Using its bully pulpit, the Bush regime continually beat down the American people with fear, terror, fear, terror and more fear and terror. (Remember all of those terror alerts that we used to have before the Nov. 2 election but don't have anymore?) Anyone who dared make a peep was branded as unpatriotic at best and a terrorist sympathizer (or perhaps even a terrorist him- or herself) at worst.

Yet despite these tactics in propaganda that would make the Nazis jealous, Bush "won" "re"-election by only 50.7 percent to 48.3 percent (again, assuming that the Republicans didn't commit election fraud, which they most likely did).

And Bush's current overall approval rating, which hovers in the polls from the upper 40s to the lower 50s, is "as low as any job approval rating for a re-elected president at the start of the second term in more than 50 years," notes The Associated Press

In the AP's poll earlier this month, only 50 percent of Americans approved of how things are going in Iraq, while 48 percent disapproved.

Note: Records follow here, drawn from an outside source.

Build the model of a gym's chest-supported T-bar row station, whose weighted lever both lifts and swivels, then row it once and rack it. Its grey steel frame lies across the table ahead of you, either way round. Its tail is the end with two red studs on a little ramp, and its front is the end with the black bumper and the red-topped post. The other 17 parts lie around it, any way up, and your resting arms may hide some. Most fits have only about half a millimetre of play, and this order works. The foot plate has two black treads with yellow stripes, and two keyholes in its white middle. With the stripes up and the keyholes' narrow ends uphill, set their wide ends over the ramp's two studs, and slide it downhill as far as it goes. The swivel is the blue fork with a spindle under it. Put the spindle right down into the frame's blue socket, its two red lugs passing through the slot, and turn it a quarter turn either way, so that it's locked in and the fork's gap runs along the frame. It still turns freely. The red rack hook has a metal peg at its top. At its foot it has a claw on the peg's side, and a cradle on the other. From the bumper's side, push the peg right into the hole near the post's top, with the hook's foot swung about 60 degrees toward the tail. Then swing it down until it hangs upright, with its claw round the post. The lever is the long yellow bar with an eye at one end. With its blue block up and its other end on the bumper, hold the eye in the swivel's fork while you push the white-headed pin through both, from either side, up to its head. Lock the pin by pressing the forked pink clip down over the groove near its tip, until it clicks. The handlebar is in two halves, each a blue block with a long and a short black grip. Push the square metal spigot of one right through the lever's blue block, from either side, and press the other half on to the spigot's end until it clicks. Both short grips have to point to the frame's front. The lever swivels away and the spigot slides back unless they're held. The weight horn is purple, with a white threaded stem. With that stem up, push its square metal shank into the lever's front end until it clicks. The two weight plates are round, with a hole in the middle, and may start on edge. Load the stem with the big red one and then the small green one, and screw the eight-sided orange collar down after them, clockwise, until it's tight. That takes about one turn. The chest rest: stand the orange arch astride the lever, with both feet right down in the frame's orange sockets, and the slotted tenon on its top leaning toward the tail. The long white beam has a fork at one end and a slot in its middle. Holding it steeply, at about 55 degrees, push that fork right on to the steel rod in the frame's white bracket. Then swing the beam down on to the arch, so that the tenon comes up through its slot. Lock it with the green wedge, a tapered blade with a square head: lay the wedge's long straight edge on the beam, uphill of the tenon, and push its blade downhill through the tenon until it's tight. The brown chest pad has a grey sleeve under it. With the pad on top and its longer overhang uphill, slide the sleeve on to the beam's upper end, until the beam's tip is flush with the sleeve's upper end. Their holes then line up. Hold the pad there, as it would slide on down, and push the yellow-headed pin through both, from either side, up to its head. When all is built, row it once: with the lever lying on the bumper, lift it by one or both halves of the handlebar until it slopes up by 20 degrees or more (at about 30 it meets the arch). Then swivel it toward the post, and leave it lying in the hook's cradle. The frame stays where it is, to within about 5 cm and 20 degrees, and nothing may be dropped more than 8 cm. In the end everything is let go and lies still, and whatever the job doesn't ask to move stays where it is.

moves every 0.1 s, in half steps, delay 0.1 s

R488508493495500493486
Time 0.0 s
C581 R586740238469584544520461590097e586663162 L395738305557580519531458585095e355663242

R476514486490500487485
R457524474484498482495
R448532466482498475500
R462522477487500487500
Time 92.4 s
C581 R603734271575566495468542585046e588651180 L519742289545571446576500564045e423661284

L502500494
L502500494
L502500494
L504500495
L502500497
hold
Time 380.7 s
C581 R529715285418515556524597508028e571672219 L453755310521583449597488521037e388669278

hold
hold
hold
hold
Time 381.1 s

Fox News more recently conducted a poll (on Jan. 11 and 12) and guess what? When asked, "Do you approve or disapprove of the job George W. Bush is doing handling the situation with Iraq?", 51 percent disapproved and only 44 percent approved.

Let me repeat: Fox News poll. Bush. Iraq. Handling of. 51 percent disapproved. 44 percent approved. 

This is a weak "president" who believes that if he just repeats, over and over again, how strong he is, then he will be strong.

Of course, it was the power of the repetition of lies that got Bush his illegal, immoral, imperialistic and unprovoked war in Iraq and his "re"-election, so we cannot misunderestimate the power of the repetition of lies over an American populace that doesn't bother to sort out what is true and what is a lie. 

Those Americans who do bother to sort out truth from lies, however, will see that Bush's supposedly strong support from the American people is as real as were those weapons of mass destruction in Iraq.